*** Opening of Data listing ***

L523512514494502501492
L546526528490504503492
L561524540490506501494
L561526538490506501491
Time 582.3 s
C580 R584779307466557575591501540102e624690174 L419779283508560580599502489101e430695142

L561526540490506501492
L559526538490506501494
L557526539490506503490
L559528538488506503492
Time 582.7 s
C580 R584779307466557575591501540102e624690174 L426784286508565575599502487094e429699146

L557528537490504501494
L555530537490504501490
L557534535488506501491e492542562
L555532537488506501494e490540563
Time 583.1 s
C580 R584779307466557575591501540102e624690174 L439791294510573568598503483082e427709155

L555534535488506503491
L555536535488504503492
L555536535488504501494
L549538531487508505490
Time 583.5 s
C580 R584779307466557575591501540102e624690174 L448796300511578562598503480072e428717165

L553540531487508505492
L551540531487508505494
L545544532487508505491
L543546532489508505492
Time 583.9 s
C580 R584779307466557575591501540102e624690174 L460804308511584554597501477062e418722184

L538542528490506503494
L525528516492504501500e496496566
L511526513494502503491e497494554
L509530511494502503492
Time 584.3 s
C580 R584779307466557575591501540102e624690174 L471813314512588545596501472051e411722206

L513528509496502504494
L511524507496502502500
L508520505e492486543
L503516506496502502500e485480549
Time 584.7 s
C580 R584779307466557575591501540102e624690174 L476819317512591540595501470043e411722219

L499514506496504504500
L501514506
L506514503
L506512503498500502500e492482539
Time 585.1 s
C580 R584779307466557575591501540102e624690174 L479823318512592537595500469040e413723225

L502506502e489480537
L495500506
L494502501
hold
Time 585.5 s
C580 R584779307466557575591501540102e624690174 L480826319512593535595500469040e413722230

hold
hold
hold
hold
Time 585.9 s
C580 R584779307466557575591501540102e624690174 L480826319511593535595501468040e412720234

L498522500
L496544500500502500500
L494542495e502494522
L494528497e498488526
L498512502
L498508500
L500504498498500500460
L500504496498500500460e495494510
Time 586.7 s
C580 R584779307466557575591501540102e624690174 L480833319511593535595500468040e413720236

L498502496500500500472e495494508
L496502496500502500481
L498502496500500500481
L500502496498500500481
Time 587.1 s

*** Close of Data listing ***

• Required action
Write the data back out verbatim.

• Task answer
L523512514494502501492
L546526528490504503492
L561524540490506501494
L561526538490506501491
Time 582.3 s
C580 R584779307466557575591501540102e624690174 L419779283508560580599502489101e430695142

L561526540490506501492
L559526538490506501494
L557526539490506503490
L559528538488506503492
Time 582.7 s
C580 R584779307466557575591501540102e624690174 L426784286508565575599502487094e429699146

L557528537490504501494
L555530537490504501490
L557534535488506501491e492542562
L555532537488506501494e490540563
Time 583.1 s
C580 R584779307466557575591501540102e624690174 L439791294510573568598503483082e427709155

L555534535488506503491
L555536535488504503492
L555536535488504501494
L549538531487508505490
Time 583.5 s
C580 R584779307466557575591501540102e624690174 L448796300511578562598503480072e428717165

L553540531487508505492
L551540531487508505494
L545544532487508505491
L543546532489508505492
Time 583.9 s
C580 R584779307466557575591501540102e624690174 L460804308511584554597501477062e418722184

L538542528490506503494
L525528516492504501500e496496566
L511526513494502503491e497494554
L509530511494502503492
Time 584.3 s
C580 R584779307466557575591501540102e624690174 L471813314512588545596501472051e411722206

L513528509496502504494
L511524507496502502500
L508520505e492486543
L503516506496502502500e485480549
Time 584.7 s
C580 R584779307466557575591501540102e624690174 L476819317512591540595501470043e411722219

L499514506496504504500
L501514506
L506514503
L506512503498500502500e492482539
Time 585.1 s
C580 R584779307466557575591501540102e624690174 L479823318512592537595500469040e413723225

L502506502e489480537
L495500506
L494502501
hold
Time 585.5 s
C580 R584779307466557575591501540102e624690174 L480826319512593535595500469040e413722230

hold
hold
hold
hold
Time 585.9 s
C580 R584779307466557575591501540102e624690174 L480826319511593535595501468040e412720234

L498522500
L496544500500502500500
L494542495e502494522
L494528497e498488526
L498512502
L498508500
L500504498498500500460
L500504496498500500460e495494510
Time 586.7 s
C580 R584779307466557575591501540102e624690174 L480833319511593535595500468040e413720236

L498502496500500500472e495494508
L496502496500502500481
L498502496500500500481
L500502496498500500481
Time 587.1 s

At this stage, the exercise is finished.